Quantum State Tomography with a Single Observable


  Dikla Oren [1]  ,  Maor Mutzafi [1]  ,  Yonina C. Eldar [2]  ,  Mordechai Segev [1]  
[1] Physics Department and Solid State Institute, Technion, 32000 Haifa, Israel
[2] Electrical Engineering Department, Technion, 32000 Haifa, Israel

Quantum information has been drawing a wealth of research in recent years, shedding light on questions in the heart of quantum mechanics1, as well as advancing fields such as complexity theory2, cryptography3, key distribution4, and chemistry5. These fundamental and applied aspects of quantum information rely on one crucial issue: the ability to characterize the quantum state from measurements, through a process called Quantum State Tomography (QST).
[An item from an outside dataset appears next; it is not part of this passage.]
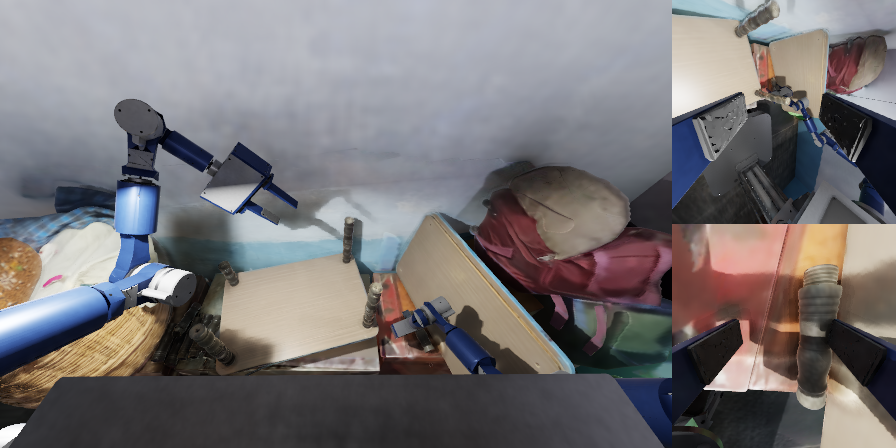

However, QST is resource consuming, requiring a large number of measurements in multiple bases, derived from physical observables and corresponding to different experimental setups. Naturally, changing the setup results in also unwanted changes to the data, prolongs the measurement and hurts the integrity of the assumptions about the noise. We propose to overcome these problems by performing QST with a single observable. In many systems, a single observable is realized by a single setup, thus considerably reducing the experimental effort. Certainly, measurements of a single observable do not hold enough information to recover the quantum state. We overcome this by using concepts inspired by Compressed Sensing (CS)6,7, using structure in the sought state, namely, that it is close to a pure state (and thus has low rank). Additionally, we increase the system dimension by adding a known ancilla to obtain more measurements, and introduce mixing between the degrees of freedom to maximize the benefit of each measurement. The dimensional increase is kept to a minimum by the structure of the state. We demonstrate this approach on multi-photon states by recovering structured quantum states from a single observable, in a single experimental setup. We further show how this approach can be used to recover quantum states without number-resolving detectors.